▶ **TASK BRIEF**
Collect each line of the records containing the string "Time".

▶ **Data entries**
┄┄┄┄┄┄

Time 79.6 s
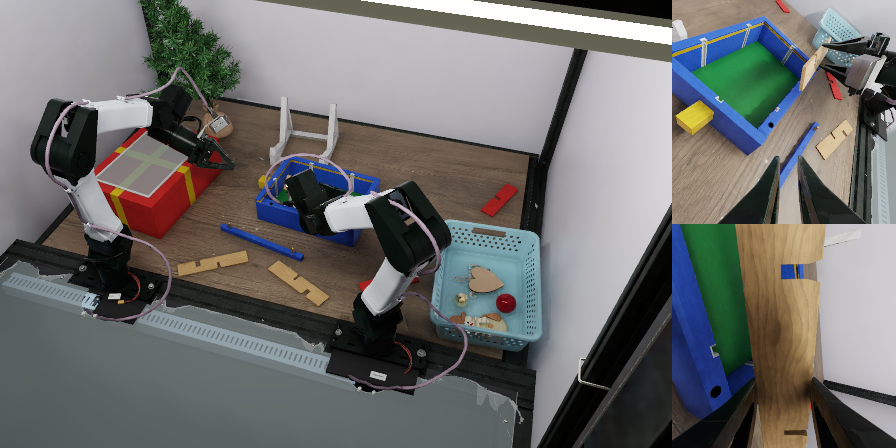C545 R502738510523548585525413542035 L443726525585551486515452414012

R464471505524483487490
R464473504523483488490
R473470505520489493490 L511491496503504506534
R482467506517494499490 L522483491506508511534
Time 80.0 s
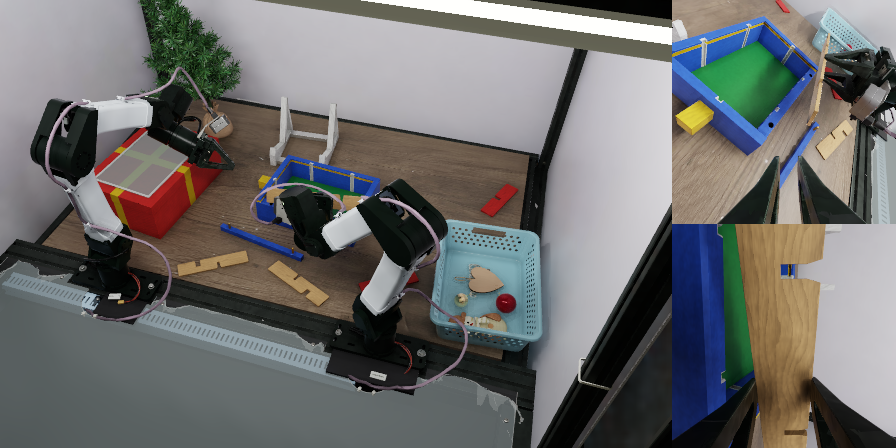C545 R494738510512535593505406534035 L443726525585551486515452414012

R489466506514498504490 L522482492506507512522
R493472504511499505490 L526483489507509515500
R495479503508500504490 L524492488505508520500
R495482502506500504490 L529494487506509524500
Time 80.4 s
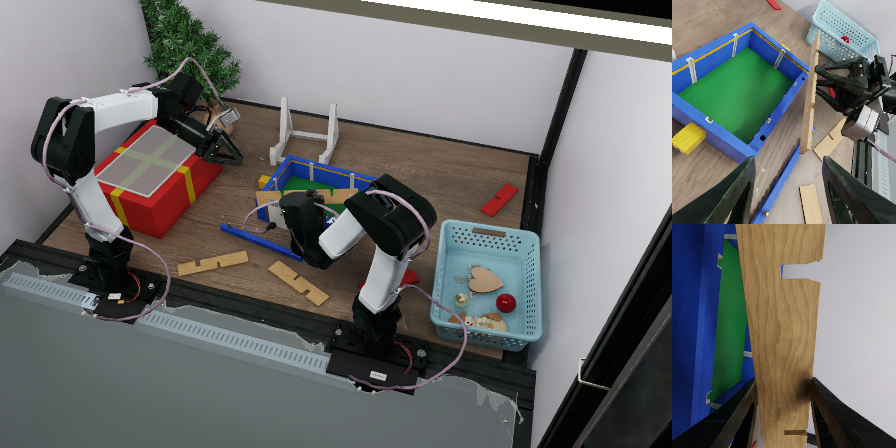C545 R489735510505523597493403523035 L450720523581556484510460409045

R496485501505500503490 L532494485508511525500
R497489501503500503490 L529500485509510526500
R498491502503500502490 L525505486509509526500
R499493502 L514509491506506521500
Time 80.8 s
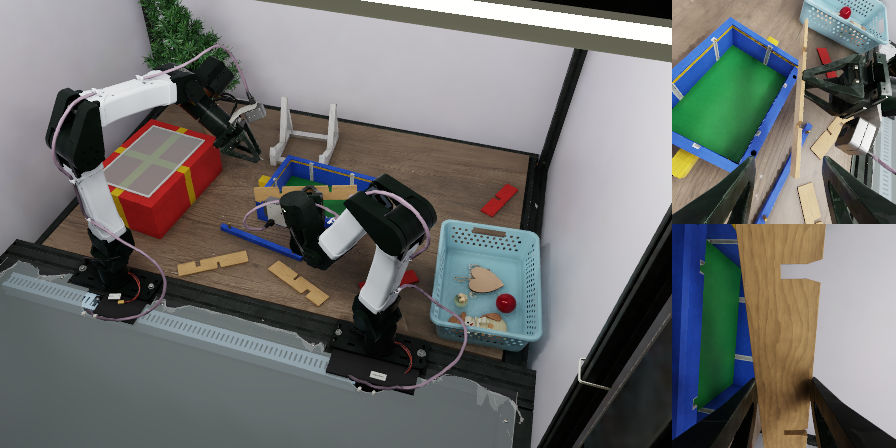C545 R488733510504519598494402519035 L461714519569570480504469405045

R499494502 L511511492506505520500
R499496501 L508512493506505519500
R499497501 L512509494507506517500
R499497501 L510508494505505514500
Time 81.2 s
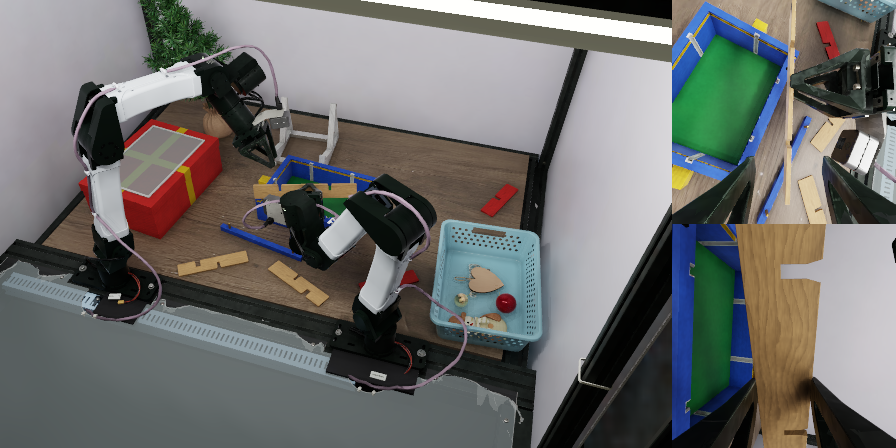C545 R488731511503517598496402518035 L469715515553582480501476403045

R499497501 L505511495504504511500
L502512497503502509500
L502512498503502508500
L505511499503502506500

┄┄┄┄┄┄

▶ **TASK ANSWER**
Time 79.6 s
Time 80.0 s
Time 80.4 s
Time 80.8 s
Time 81.2 s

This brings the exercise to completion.